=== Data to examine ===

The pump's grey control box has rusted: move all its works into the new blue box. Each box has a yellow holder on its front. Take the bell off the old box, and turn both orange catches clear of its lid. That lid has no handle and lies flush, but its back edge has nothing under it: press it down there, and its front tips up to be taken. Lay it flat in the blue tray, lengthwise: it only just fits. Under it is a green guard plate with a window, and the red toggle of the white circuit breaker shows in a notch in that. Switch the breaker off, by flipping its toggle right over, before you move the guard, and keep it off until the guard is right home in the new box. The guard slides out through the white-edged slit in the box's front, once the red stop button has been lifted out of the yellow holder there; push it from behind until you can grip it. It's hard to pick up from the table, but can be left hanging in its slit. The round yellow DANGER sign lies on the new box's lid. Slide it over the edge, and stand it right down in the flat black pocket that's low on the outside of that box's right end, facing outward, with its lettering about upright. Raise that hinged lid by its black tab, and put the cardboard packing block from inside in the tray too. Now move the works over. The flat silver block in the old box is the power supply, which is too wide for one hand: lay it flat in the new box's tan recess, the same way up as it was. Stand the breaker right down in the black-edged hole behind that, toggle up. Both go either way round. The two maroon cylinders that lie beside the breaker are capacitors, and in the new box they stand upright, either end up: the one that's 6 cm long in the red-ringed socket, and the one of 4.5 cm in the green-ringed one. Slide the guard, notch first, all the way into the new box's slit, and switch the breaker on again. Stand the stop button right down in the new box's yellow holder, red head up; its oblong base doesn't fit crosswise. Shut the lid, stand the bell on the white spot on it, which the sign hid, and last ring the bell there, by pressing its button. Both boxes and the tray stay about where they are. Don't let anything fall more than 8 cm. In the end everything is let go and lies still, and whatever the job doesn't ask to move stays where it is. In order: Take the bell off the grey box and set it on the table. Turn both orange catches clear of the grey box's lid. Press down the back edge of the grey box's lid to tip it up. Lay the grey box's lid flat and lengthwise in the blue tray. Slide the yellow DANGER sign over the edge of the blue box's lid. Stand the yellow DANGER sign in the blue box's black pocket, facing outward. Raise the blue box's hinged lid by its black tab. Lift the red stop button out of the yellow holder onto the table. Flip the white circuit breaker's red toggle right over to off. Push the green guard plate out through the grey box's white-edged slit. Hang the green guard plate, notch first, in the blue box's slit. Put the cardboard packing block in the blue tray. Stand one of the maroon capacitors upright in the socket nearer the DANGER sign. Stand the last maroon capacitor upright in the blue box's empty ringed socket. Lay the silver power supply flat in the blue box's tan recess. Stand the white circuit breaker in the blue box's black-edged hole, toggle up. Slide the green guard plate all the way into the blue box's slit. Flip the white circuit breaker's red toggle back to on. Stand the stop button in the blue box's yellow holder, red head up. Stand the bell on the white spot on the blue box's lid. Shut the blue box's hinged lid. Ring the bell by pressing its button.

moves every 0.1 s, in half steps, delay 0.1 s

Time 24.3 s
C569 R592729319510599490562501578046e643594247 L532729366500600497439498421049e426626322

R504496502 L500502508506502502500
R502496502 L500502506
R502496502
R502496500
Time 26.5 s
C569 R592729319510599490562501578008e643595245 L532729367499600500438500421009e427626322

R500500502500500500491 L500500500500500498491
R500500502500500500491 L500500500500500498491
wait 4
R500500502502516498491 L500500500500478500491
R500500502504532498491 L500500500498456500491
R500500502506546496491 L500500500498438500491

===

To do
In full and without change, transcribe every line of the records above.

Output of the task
The pump's grey control box has rusted: move all its works into the new blue box. Each box has a yellow holder on its front. Take the bell off the old box, and turn both orange catches clear of its lid. That lid has no handle and lies flush, but its back edge has nothing under it: press it down there, and its front tips up to be taken. Lay it flat in the blue tray, lengthwise: it only just fits. Under it is a green guard plate with a window, and the red toggle of the white circuit breaker shows in a notch in that. Switch the breaker off, by flipping its toggle right over, before you move the guard, and keep it off until the guard is right home in the new box. The guard slides out through the white-edged slit in the box's front, once the red stop button has been lifted out of the yellow holder there; push it from behind until you can grip it. It's hard to pick up from the table, but can be left hanging in its slit. The round yellow DANGER sign lies on the new box's lid. Slide it over the edge, and stand it right down in the flat black pocket that's low on the outside of that box's right end, facing outward, with its lettering about upright. Raise that hinged lid by its black tab, and put the cardboard packing block from inside in the tray too. Now move the works over. The flat silver block in the old box is the power supply, which is too wide for one hand: lay it flat in the new box's tan recess, the same way up as it was. Stand the breaker right down in the black-edged hole behind that, toggle up. Both go either way round. The two maroon cylinders that lie beside the breaker are capacitors, and in the new box they stand upright, either end up: the one that's 6 cm long in the red-ringed socket, and the one of 4.5 cm in the green-ringed one. Slide the guard, notch first, all the way into the new box's slit, and switch the breaker on again. Stand the stop button right down in the new box's yellow holder, red head up; its oblong base doesn't fit crosswise. Shut the lid, stand the bell on the white spot on it, which the sign hid, and last ring the bell there, by pressing its button. Both boxes and the tray stay about where they are. Don't let anything fall more than 8 cm. In the end everything is let go and lies still, and whatever the job doesn't ask to move stays where it is. In order: Take the bell off the grey box and set it on the table. Turn both orange catches clear of the grey box's lid. Press down the back edge of the grey box's lid to tip it up. Lay the grey box's lid flat and lengthwise in the blue tray. Slide the yellow DANGER sign over the edge of the blue box's lid. Stand the yellow DANGER sign in the blue box's black pocket, facing outward. Raise the blue box's hinged lid by its black tab. Lift the red stop button out of the yellow holder onto the table. Flip the white circuit breaker's red toggle right over to off. Push the green guard plate out through the grey box's white-edged slit. Hang the green guard plate, notch first, in the blue box's slit. Put the cardboard packing block in the blue tray. Stand one of the maroon capacitors upright in the socket nearer the DANGER sign. Stand the last maroon capacitor upright in the blue box's empty ringed socket. Lay the silver power supply flat in the blue box's tan recess. Stand the white circuit breaker in the blue box's black-edged hole, toggle up. Slide the green guard plate all the way into the blue box's slit. Flip the white circuit breaker's red toggle back to on. Stand the stop button in the blue box's yellow holder, red head up. Stand the bell on the white spot on the blue box's lid. Shut the blue box's hinged lid. Ring the bell by pressing its button.

moves every 0.1 s, in half steps, delay 0.1 s

Time 24.3 s
C569 R592729319510599490562501578046e643594247 L532729366500600497439498421049e426626322

R504496502 L500502508506502502500
R502496502 L500502506
R502496502
R502496500
Time 26.5 s
C569 R592729319510599490562501578008e643595245 L532729367499600500438500421009e427626322

R500500502500500500491 L500500500500500498491
R500500502500500500491 L500500500500500498491
wait 4
R500500502502516498491 L500500500500478500491
R500500502504532498491 L500500500498456500491
R500500502506546496491 L500500500498438500491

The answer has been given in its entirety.